Когда он лежал в госпитале, мы с отцом навещали его каждый день. Мы отнесли ему все наши красные розы, приносили зеленую мирабель и настольные игры, и другим раненым мы тоже все давали. Я им рассказывала тысячи разных историй о волках с длинными и острыми, как сабли, зубами, которые хотят сожрать траву и овец, но трава превращается в колючки и прокалывает им животы, а потом приходит огромная овца и разрезает им животы ножницами, как в «Красной Шапочке». И еще я им придумывала истории о том, как я опускалась на дно морское и шла к коралловым островам, а рядом со мною проплывали акулы и не кусали меня, потому что я кормила их янтарем.

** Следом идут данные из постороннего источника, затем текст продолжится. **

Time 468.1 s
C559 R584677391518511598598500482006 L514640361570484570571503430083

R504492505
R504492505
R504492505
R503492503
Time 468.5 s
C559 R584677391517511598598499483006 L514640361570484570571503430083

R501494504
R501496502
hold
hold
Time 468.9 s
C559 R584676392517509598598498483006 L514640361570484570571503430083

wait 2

Раненые тоже много рассказывали, и мы вместе придумывали разные истории, а один раненый совсем тихо играл на губной гармонике и пел: «Чернобровая девчоночка моя». Я часто ходила в госпиталь и одна, без папы. Но я ведь не императрица – той стоит только милостиво положить свою нежную руку на горячий лоб раненого, как он забывает о своих ранах и готов умереть от счастья. Этого я сделать не могу.

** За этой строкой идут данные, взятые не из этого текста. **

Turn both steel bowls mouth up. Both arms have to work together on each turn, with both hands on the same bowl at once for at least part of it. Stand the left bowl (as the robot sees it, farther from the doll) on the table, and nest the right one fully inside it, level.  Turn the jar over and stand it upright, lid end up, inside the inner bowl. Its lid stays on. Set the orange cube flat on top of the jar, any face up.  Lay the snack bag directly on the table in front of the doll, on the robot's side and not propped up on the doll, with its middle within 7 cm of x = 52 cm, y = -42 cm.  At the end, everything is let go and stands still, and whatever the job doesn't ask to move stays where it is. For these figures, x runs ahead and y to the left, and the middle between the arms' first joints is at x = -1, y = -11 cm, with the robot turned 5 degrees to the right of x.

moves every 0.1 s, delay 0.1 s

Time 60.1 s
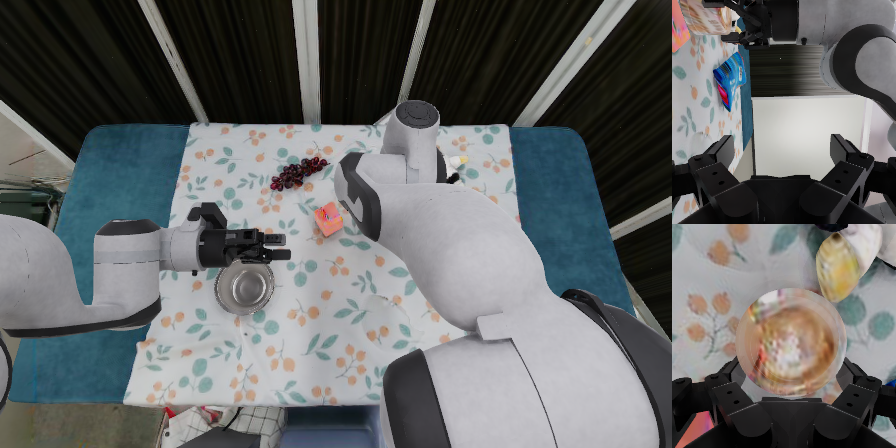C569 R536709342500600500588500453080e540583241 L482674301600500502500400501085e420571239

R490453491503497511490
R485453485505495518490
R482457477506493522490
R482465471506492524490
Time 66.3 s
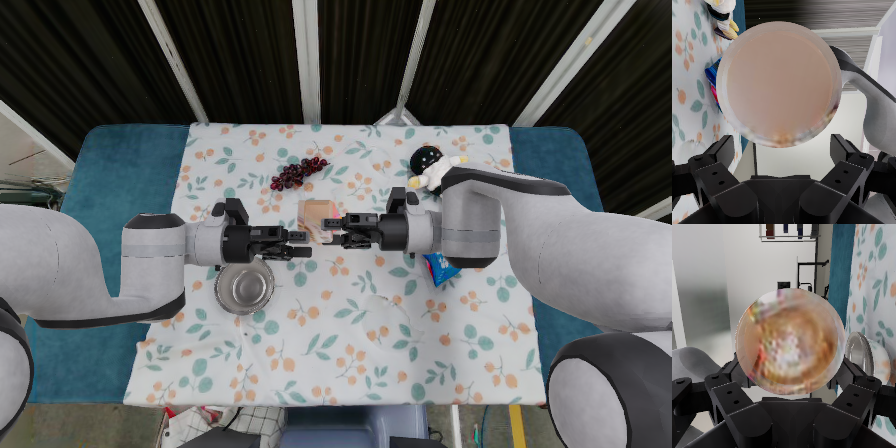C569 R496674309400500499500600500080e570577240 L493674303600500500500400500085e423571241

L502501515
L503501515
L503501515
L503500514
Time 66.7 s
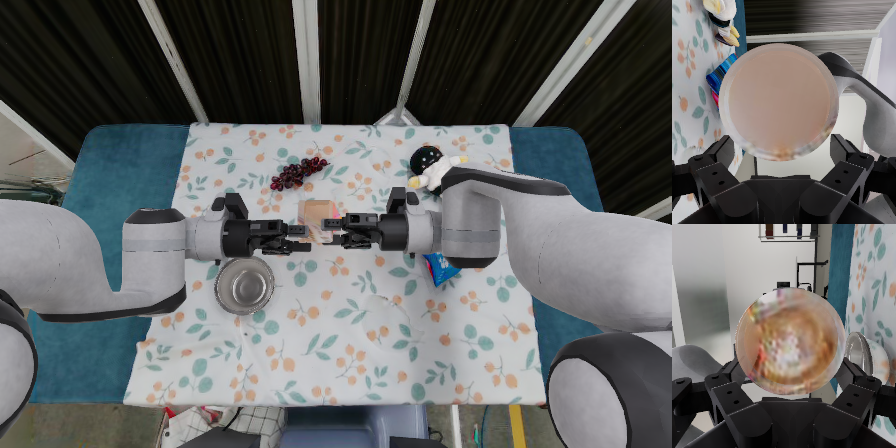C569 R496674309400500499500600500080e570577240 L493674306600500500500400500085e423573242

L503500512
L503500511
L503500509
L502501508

Господин Клейнерц рассказывал мне, что в мирное время белого хлеба сколько угодно, надо только ходить за ним в магазин. Когда он был маленький, у них дома всегда ели белый хлеб, размоченный в молоке. Я тоже хотела бы есть такой хлеб, потому что от него не заболеешь. Наш доктор Боненшмидт уже очень старый и все знает. Он сказал, что нарывы на ногах у меня оттого, что я ем один только хлеб. С тех пор я боюсь есть хлеб, и мама мне его больше не дает, потому что ей надоело со мной мучиться. Она голодает, а мне отдает всю безвредную пищу. Теперь у меня на ногах остались только шрамы, и они уже не болят. Но раньше из них выдавливали гной, и получались настоящие дырки. Каждый вечер их заливали йодом, было ужасно больно, и утром, когда я вставала, я уже со страхом думала о вечере. Когда йод попадал в дырки, я так кричала, что раз даже пришел полицейский; дело в том, что жильцы из квартиры напротив подумали, что меня избивают, и заявили об этом в полицию…

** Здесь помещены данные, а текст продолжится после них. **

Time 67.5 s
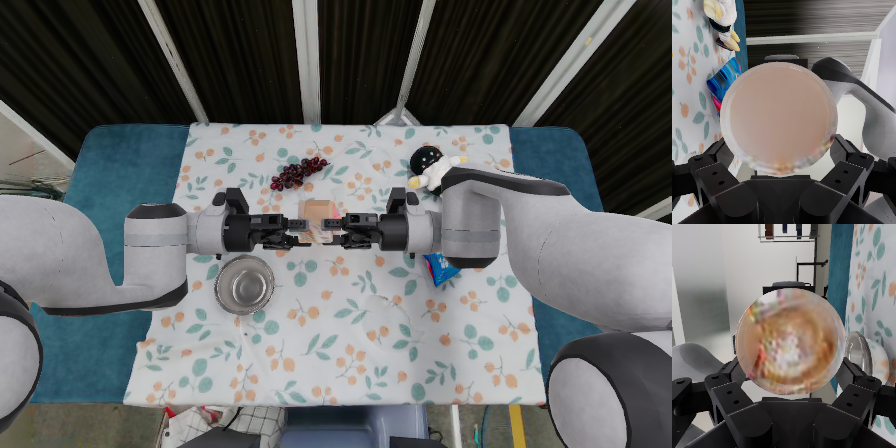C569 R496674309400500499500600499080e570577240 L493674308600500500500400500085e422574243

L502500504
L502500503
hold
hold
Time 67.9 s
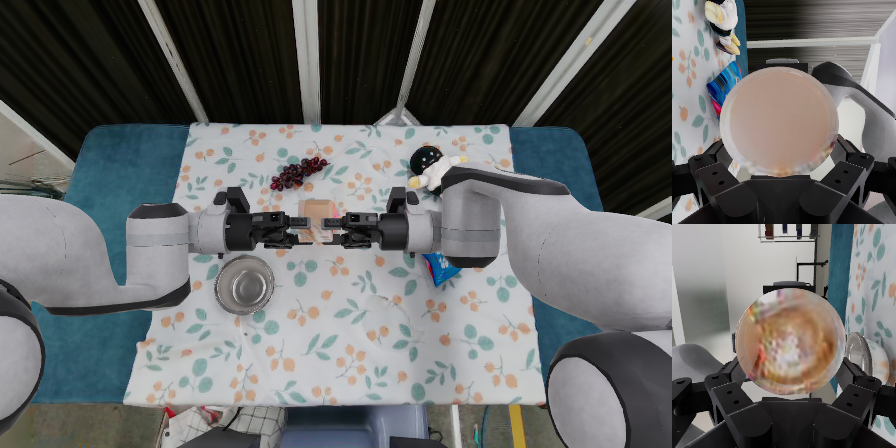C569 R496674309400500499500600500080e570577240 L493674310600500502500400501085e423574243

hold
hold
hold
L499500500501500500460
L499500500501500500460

За гостиницей Менгерса чужой солдат перекапывает огород. Это пленный, он принадлежит немцам. Когда в гостинице никого нет, фрау Менгерс разрешает мне поиграть шарами на бильярде. Тогда я представляю себе, что шары – это цветы, и катаю их по большому зеленому полю. Толкать шары длинной палкой мне не разрешают, чтобы я ничего не испортила. Я просто толкаю рукой. Как-то раз фрау Менгерс попросила меня отнести пленному кофе – ведь он тоже человек. Сперва я испугалась, потому что пленный был врагом. Но он сидел на камне, положив руки на лопату, глаза у него были усталые и грустные, подбородок серый. В нем не было ничего веселого, он был очень, очень печальным. Я стояла с чашкой кофе в руках, небо было огромное и синее, а коричневое поле казалось бесконечным. Я была с пленным совсем одна, даже птицы не пролетали над нами. Его шапка лежала, на земле, волосы у него были как сухая трава и развевались на ветру. Ему хотелось домой, ему наверняка хотелось домой. Он об этом не говорил, но ему, конечно, хотелось домой. Ведь он из другой страны. Другие страны далеко, в школе мы их еще не проходили, но папа мне о них рассказывал. Однажды он был в Румынии и привез маме оттуда вышитую кофточку. Румыния. Где она, эта Румыния? Есть еще Африка, там живут негры, совсем черные, и солнце там светит жарко. Мне, чтобы загореть, нужно ездить на дачу, а в Африке все всегда черные, еще черней, чем фрейлейн Левених, которая специально ездила на курорт в Боркум, для того чтобы весь «дамский кружок» говорил: «Вы загорели, как негр». Мама моя иногда лежит на балконе в старом раскладном кресле. Время от времени кресло падает, и она вместе с ним; после этого она со слезами говорит отцу: «Ах, боже мой, Виктор! Как хорошо загорать в марте на солнышке!»
Если бы я могла хоть что-нибудь сказать этому чужому пленному! Я начала вспоминать все иностранные слова, которые знаю. Я сказала: «Сим селабим», и еще «Сезам, отворись», и «Абдулла», и «водка», и «О ля-ля, мадемуазель», и «Свободное государство Либерия», и «Турн и Таксис» – это коллекции марок,– и больше я в тот момент ничего не могла вспомнить.